Learning Hadoop Video Series : Creating Single Node Hadoop 2.2.0 Cluster

Here I am going to write the commands and show the snapshots taken from my Virtual Machine.Why I am writing the whole process instead of showing in a video is one can copy and paste the commands to run in his Vm as needed.

First lets understand and summarize the whole process of creating and testing out Hadoop Cluster.

So here is the steps to create the Single Node Hadoop Cluster ibn your laptop.

Creating the basic infrastructure for the deployment.

1.Dowload and Install VMware Player.
2.Dowload and install CentOS as a VM.
3.Download and Install Java 6.
4.Create a Dedicated Hadoop group : hadoop
5.Create a dedicated hadoop user : hduser and add the the hadoop group
6.Configure ssh to Use Public/Private Keys for Authentication .
7.Download Hadoop and extract it to defined directory.

Setup of OS and Hadoop Software

8.Setup Environment Variables in /etc/profile
9.Create Hadoop Data Directories for namenode and datanode.
10.Configure Hadoop Cluster
11.Format namenode
12.Starting HDFS processes and Map-Reduce Process
13.Verify Installation.

Run Java Application

14.Running Java Hadoop Application on the installed Single node cluster
15.Check the output at web interface.

Now Let me Explain you the Whole process in details.

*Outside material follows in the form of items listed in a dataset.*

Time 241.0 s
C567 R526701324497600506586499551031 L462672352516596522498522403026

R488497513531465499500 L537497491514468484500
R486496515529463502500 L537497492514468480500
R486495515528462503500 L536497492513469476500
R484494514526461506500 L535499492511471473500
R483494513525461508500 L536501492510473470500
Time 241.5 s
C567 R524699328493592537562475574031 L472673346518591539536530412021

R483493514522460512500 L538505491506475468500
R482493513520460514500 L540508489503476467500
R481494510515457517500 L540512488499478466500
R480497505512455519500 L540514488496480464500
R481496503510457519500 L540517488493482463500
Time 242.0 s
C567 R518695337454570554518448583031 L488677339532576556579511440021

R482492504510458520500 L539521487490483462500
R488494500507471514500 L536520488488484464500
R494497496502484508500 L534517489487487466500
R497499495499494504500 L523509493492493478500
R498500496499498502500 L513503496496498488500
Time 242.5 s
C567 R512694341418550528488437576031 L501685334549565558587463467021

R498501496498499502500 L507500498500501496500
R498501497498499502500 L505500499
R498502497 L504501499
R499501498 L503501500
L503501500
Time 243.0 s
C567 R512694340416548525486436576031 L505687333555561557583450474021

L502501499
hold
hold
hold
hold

1.Download and Install VMware Player.

2.Download CentOS ISO and Install it on VMware Player.

For this Please see my Previous post

https://panchaleswar.wordpress.com/2013/12/22/learning-hadoop-video-series-1/

3.Download and Install Java 6.

We need to Install Java.As java 6 is fully supported for hadoop so I am going use it,but one can try with java 7 also if needed.

See my previous post to install Java on CentOS.

https://panchaleswar.wordpress.com/2013/12/22/learning-hadoop-video-series-2-installing-java-on-centos-vm/

4.Create a Dedicated Hadoop group : hadoop

#groupadd hadoop

5.Create a dedicated hadoop user : hduser and add the the hadoop group

If creating a new user then use

# useradd hduser -g hadoop

if changing existing user then use

# usermod -g hadoop hduser

6.Configure ssh to Use Public/Private Keys for Authentication .

#ssh-keygen -t rsa

This will create two files in your (hidden) ~/.ssh directory called: id_rsa and id_rsa.pub
The first: id_rsa is your private key and the other: id_rsa.pub is your public key.

Now set permissions on your private key:

$ chmod 700 ~/.ssh
$ chmod 600 ~/.ssh/id_rsa

Copy the public key (id_rsa.pub) to the server and install it to the authorized_keys list:

$ cat id_rsa.pub >> ~/.ssh/authorized_keys

and finally set file permissions on the server:

$ chmod 700 ~/.ssh
$ chmod 600 ~/.ssh/authorized_keys

The above permissions are required if StrictModes is set to yes in /etc/ssh/sshd_config (the default).

Ensure the correct SELinux contexts are set:

$ restorecon -Rv ~/.ssh

7.Download Hadoop and extract it to defined directory.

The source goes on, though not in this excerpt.